We are off to our fifth wedding of the summer this weekend. Lisa, Jon's only sister, is getting married! She is marrying a really great guy named Tony. He seems to love and support her completely and is a good fit in to the family too. He scored best uncle points by picking a booger out of Livi's nose on his own initiation and even with out a Kleenex! Yay Tony! Her other uncle's responses would be to ignore it (Jon's brothers), be totally repulsed by it and run screaming from the room, like a little girl, if I even thought about picking it without a Kleenex (my brother), or calling on her neglectful parents to wipe their child's nose (Josh, Vanessa's husband).

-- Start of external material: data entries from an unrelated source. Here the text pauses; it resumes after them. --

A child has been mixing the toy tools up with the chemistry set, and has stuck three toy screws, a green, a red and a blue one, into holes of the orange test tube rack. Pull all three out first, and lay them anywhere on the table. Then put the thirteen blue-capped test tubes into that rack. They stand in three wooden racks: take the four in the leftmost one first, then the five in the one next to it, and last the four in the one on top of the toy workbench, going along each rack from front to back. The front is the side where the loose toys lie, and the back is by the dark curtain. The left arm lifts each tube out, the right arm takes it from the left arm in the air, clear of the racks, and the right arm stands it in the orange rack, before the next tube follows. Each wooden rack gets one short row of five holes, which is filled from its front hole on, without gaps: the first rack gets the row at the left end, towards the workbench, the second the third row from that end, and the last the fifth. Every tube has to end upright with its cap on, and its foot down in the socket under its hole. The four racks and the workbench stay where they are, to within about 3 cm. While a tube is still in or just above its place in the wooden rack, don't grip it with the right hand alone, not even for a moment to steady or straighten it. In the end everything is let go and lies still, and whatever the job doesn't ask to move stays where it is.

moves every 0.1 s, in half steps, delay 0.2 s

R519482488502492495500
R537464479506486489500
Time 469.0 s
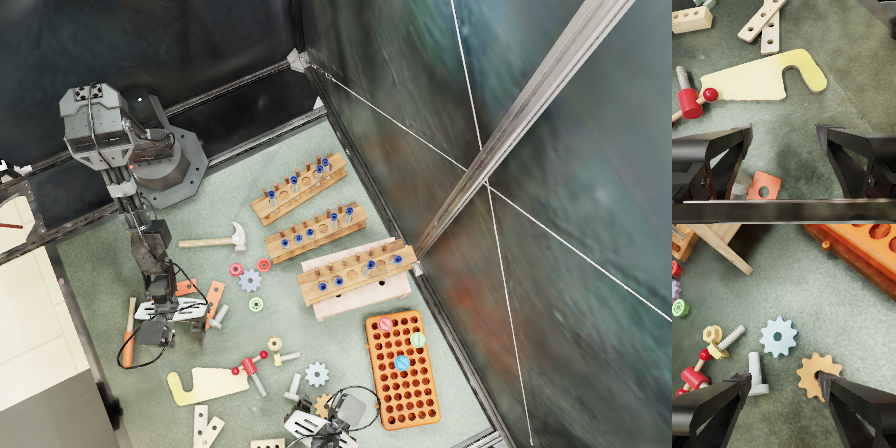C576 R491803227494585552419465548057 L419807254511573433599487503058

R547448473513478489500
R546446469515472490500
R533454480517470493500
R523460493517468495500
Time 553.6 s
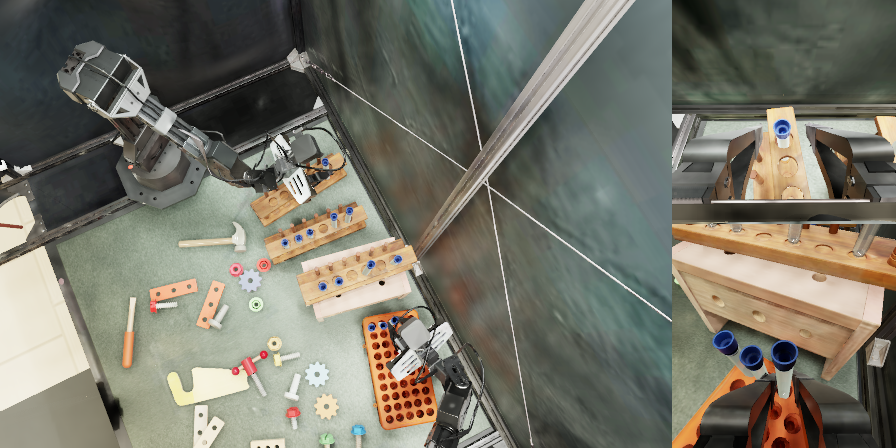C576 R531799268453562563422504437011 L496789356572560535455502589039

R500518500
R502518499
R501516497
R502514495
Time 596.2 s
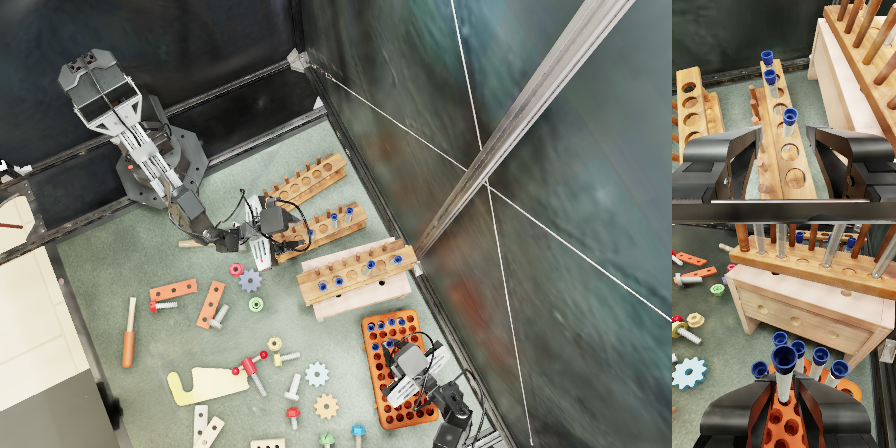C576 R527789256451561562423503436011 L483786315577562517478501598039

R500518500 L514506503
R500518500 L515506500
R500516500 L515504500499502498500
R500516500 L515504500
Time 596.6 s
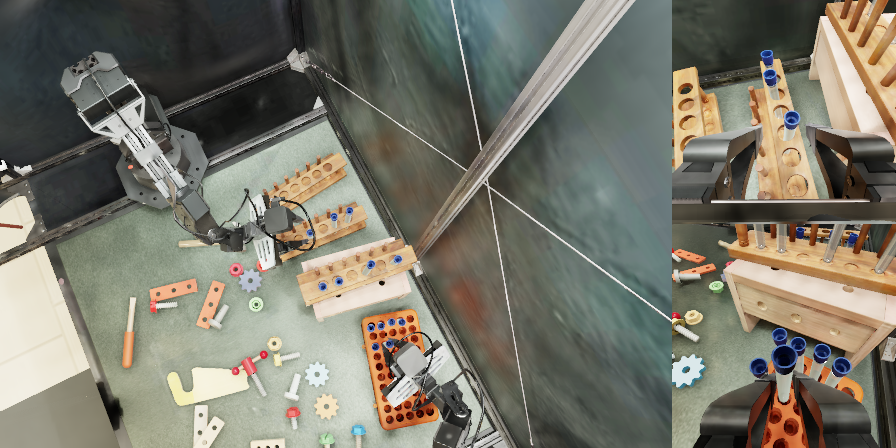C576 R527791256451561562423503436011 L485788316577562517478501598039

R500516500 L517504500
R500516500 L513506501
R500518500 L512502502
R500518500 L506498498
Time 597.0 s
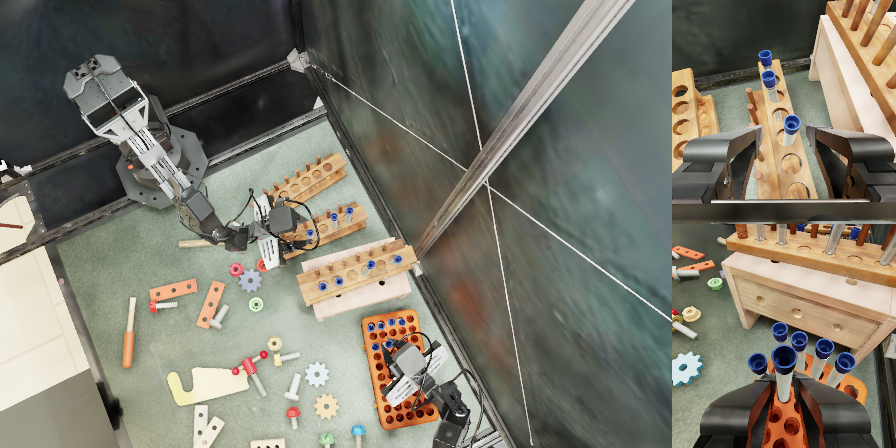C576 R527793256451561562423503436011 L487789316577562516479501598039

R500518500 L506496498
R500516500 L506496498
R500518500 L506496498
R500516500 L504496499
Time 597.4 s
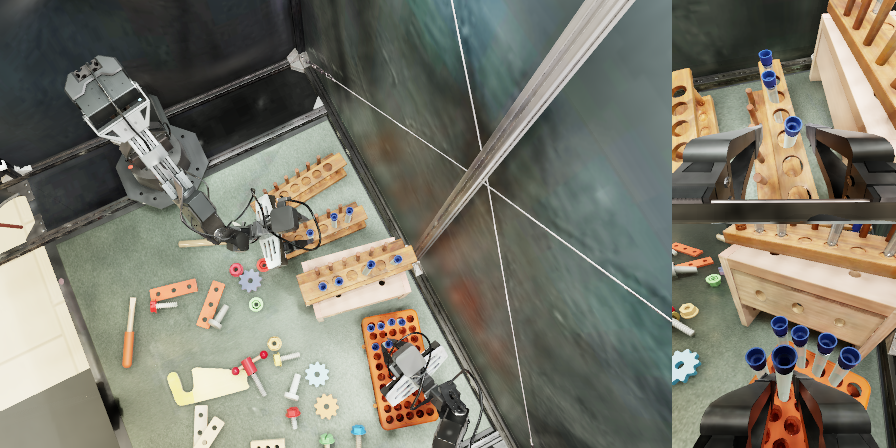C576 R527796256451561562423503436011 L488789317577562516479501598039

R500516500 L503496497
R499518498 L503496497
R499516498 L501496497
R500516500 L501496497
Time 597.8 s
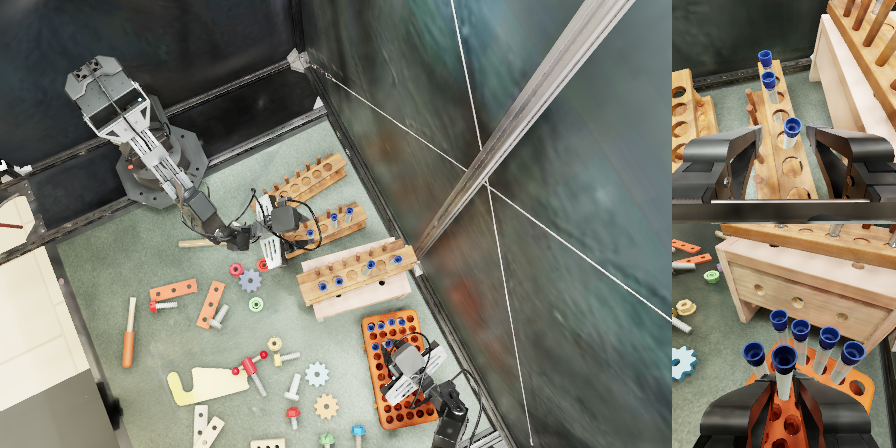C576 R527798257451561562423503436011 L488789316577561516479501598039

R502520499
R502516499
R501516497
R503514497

We are all very excited about the wedding... a little nervous too.  Jon is officiating! He has never officiated a wedding before but he claims that he is not really nervous. I am trying my hardest to not be either. When he tells me his inspiration for the sermon is Moulin Rouge, how can I not be though? I do have complete confidence in him though. He hates cliched, cheesy wedding ceremonies as much as I do, probably more, so I'm sure it won't be either of those. He really is a very gifted and creative speaker, just like his dad. It is going to be awesome! Too bad Lisa and Tony probably won't remember any of it :)

In thinking back to all the weddings I have been to this summer, and in my life, I've realized how amazing or how bad they can be. Most weddings are nice. Two people are publicly displaying their love for each other. Yay! But, most weddings also lack beauty. I don't mean aesthetic beauty. It is relatively easy to add some color to things and make it look nice. I mean the kind of beauty that you get the honor of witnessing when two people thoughtfully make a commitment to each other that you are confident will hold true.

I tend to think that couples don't consider the true depths of what a wedding symbolizes. I know most couples are young and blinded by love. They are only focusing on the excitement of a big party and, if they have religious values that call them to maintain abstinence until marriage, the wedding night! I truly wish that more couples would refocus their attention from the party side of a wedding and concentrate on the ceremony. I think a truly beautiful wedding has a thoughtful, symbolic, authentic ceremony.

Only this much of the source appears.